I'm pretty sure that cruisers in many "3rd world" countries have wheel bearings repacked without a fishscale. Fingertouch is a pretty fine tool. As an ex-bike mechanic, that's how we did it. By touch. That's how we tought the newbies - "here, feel this, it's too tight...now feel how it's just right..."

Thanks Doug for reminding us about how a simple skill can be more important than a tool...
 
Since we both hail from the shallow end of the gene pool, I'm sure he'll figure a way to get it out of me. Heh. What I really like about doing this stuff myself is that the bearings are full of grease of a quality no dealership would carry. Makes me wonder if a guy could open a mechanic shop called "Fully Synthetic" or some such to indicate to anal types like this list that they only use the best stuff. Would hardly cost a few bucks more for most work.

DougM
 
IdahoDoug said:
Wheel bearings are really not complicated to set up - they're really more a matter of having some confidence in yourself I believe. I've done a few on cars, a few on bicycle wheels, bicycle pedals, and this and that. It's a feel thing and being assertive pays off.

I use the FSM part where you first tighten the nut to 43 ft-lbs or whatever, and run it back and forth awhile.
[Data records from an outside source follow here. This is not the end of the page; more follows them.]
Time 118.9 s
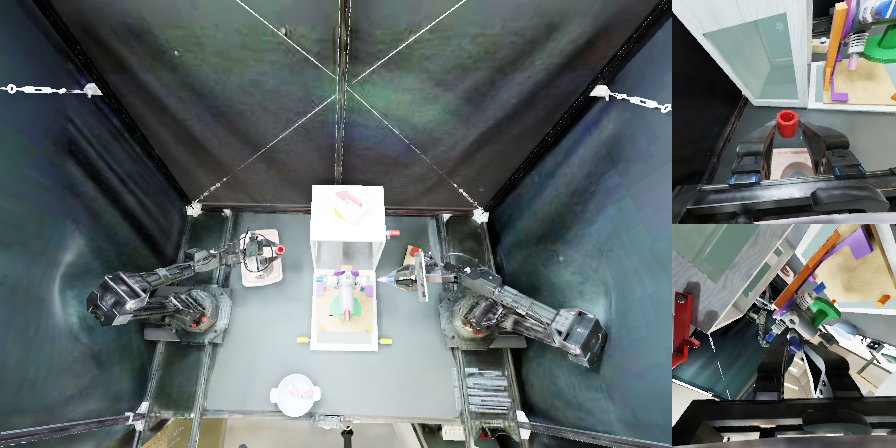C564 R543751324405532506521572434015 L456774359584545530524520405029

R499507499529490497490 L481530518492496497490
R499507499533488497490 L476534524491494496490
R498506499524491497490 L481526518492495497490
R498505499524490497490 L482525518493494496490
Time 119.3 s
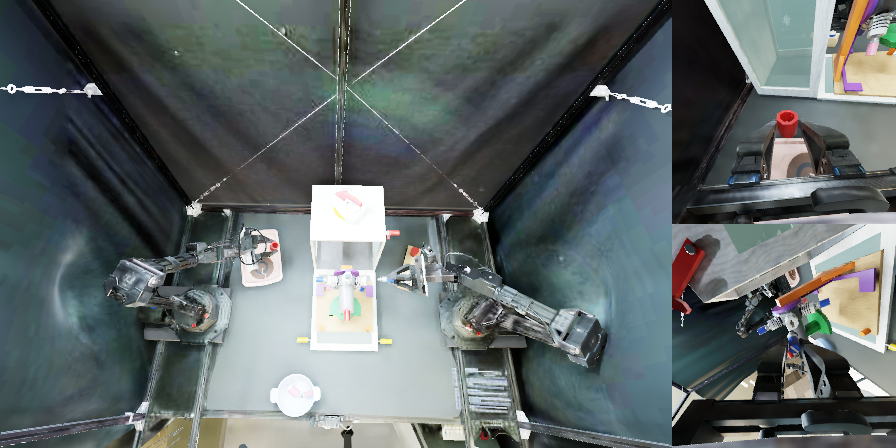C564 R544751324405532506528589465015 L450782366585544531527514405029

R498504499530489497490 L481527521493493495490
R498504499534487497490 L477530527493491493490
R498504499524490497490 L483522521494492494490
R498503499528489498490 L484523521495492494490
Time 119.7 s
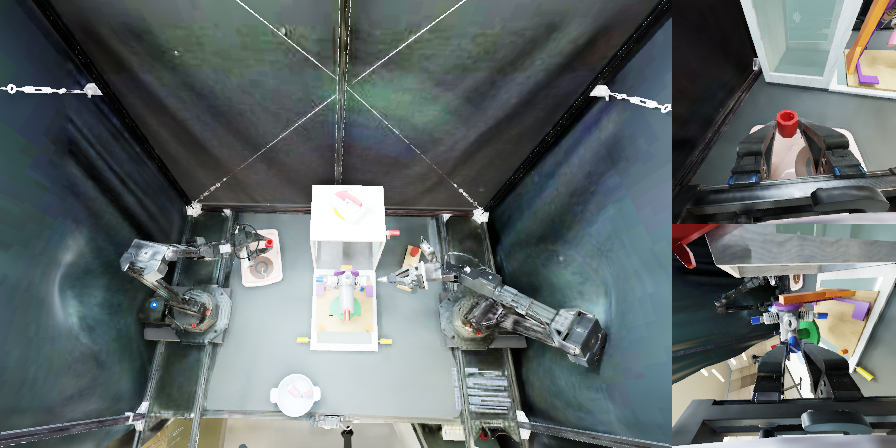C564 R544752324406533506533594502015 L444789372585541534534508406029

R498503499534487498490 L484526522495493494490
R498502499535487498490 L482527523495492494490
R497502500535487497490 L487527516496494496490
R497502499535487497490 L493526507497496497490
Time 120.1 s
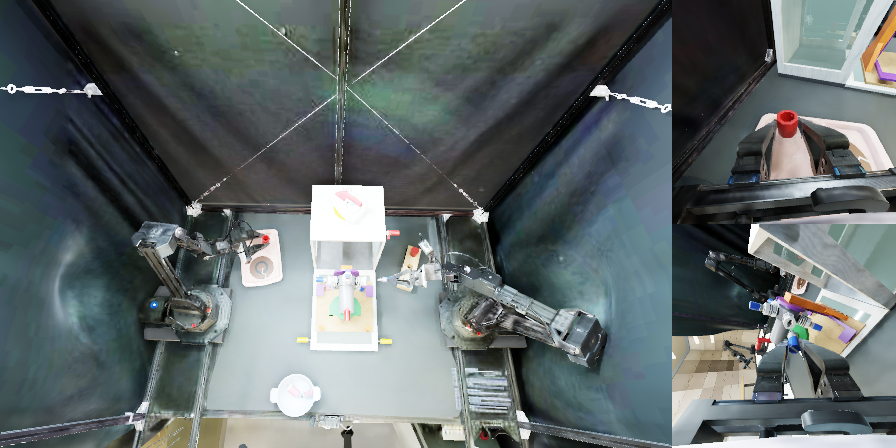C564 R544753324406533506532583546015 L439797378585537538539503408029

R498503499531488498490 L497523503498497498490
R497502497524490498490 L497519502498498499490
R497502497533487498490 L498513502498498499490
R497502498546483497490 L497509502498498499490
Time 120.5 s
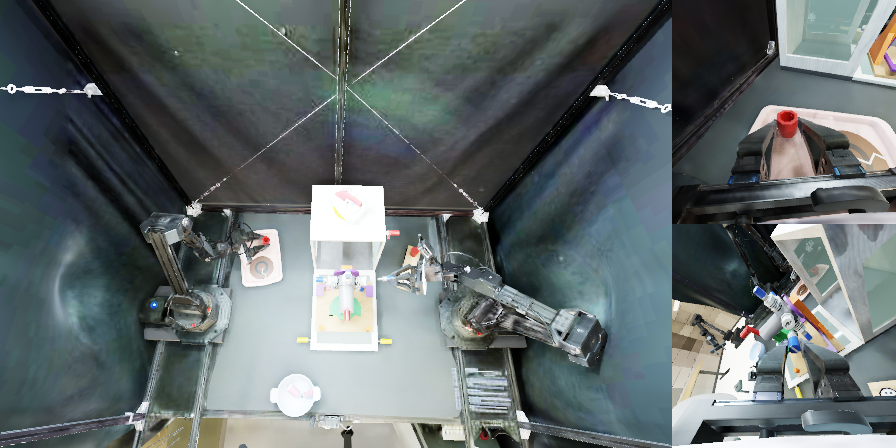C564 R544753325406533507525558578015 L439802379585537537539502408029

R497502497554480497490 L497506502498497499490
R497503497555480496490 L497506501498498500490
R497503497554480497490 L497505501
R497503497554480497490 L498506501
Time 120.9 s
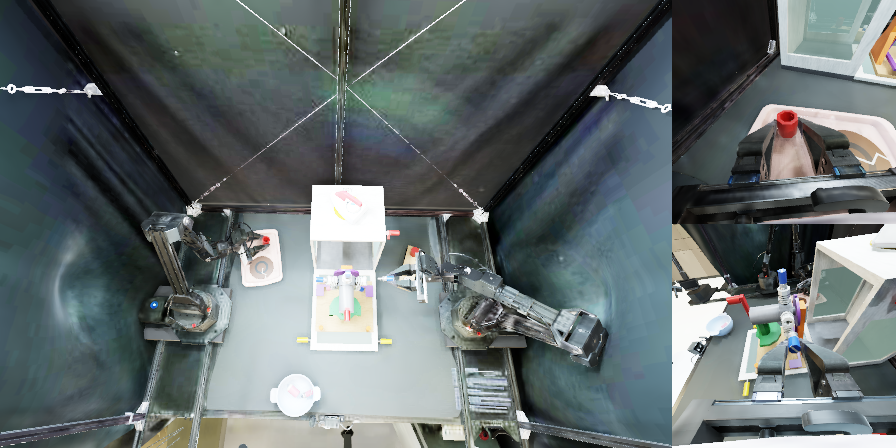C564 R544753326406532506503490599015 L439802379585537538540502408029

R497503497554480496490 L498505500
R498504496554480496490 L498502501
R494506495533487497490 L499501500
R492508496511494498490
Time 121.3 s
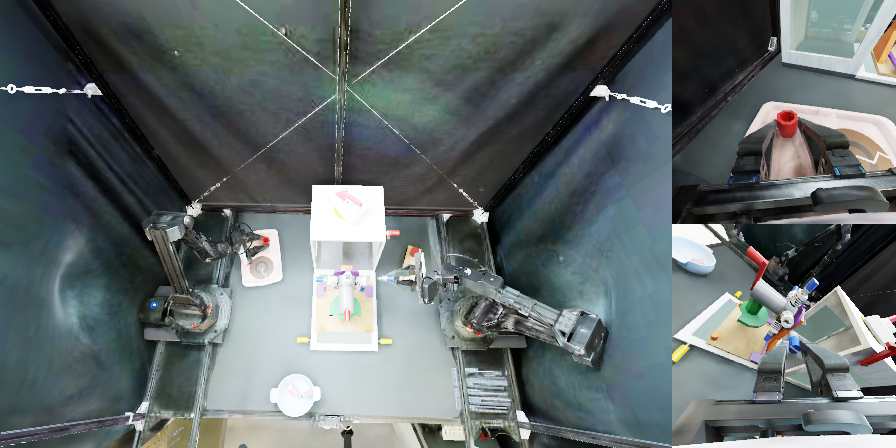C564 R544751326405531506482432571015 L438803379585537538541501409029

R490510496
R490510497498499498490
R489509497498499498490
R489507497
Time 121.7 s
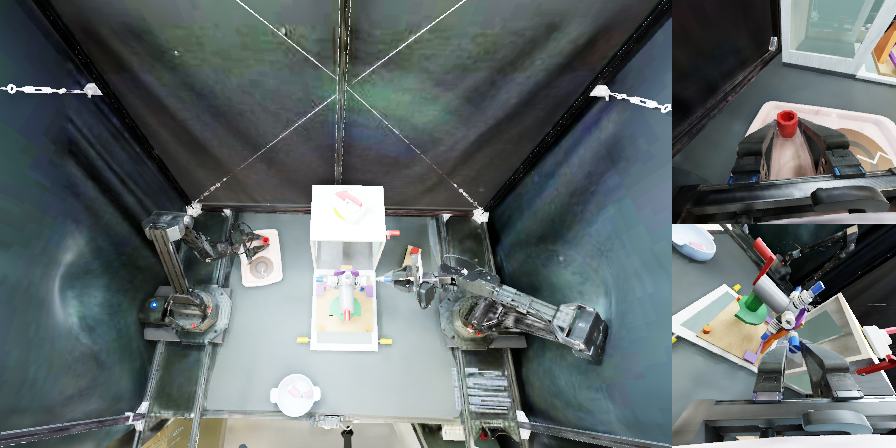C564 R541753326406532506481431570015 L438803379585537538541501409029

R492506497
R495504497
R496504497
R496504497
Then I loosen it, and repeat. Then I loosen it and now tighten it until I feel the resistance in the wrench that the bearings are getting pressed together. Do this a few times and you'll realize there's a definited feel in the wrench that the bearings and races have just become pressed together firmly.

At this point I make a simple decision. If these are new bearings/races I'll tighten slightly (perhaps 5 degrees) on the theory that the parts will be breaking in and therefore loosening slightly as they do. If it's a repack of good used bearings I will leave them as is because they're broken in and the clearance is not going to loosen up. You want the parts to be together and touching firmly, but not mashed.
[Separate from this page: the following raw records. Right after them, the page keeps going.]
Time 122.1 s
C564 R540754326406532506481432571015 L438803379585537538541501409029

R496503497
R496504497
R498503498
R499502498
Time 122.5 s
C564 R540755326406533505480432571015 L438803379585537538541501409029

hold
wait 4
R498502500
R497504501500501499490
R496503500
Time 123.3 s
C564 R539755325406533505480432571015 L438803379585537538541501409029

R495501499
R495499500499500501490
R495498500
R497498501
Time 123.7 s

It's important to do the 43lb tightening and run them back and forth to press excess grease out of the bearings so you can subsequently feel the sudden rise in wrench resistance. If you don't do it, this rise is less pronounced because of the damping effect of grease still being squeezed out.

Even after my own experience, I will touch all four wheels routinely at gas stops on a freeway trip to maintain my personal baseline of running temps. You can also immediately tell if a bearing is too tight as that wheel will feel warmer. A little variation is fine, but if you wanted to be anal you can actually loosen a front wheel bearing without even taking the wheel off - pop the center cap off, unbolt the drive plate and you're looking at the bearing nuts.

HTH. It's an art, but frankly it's not as exacting as the whole fish scale thing leads you to believe.

This description is encouraging for someone like me who wants to wrench but has no idea what :banana: means (no reference points yet - never worked on cars). I used to repack bicycle bottom brackets, hubs, pedals, headsets for, well, a living - so I actually understand what Doug is talking about.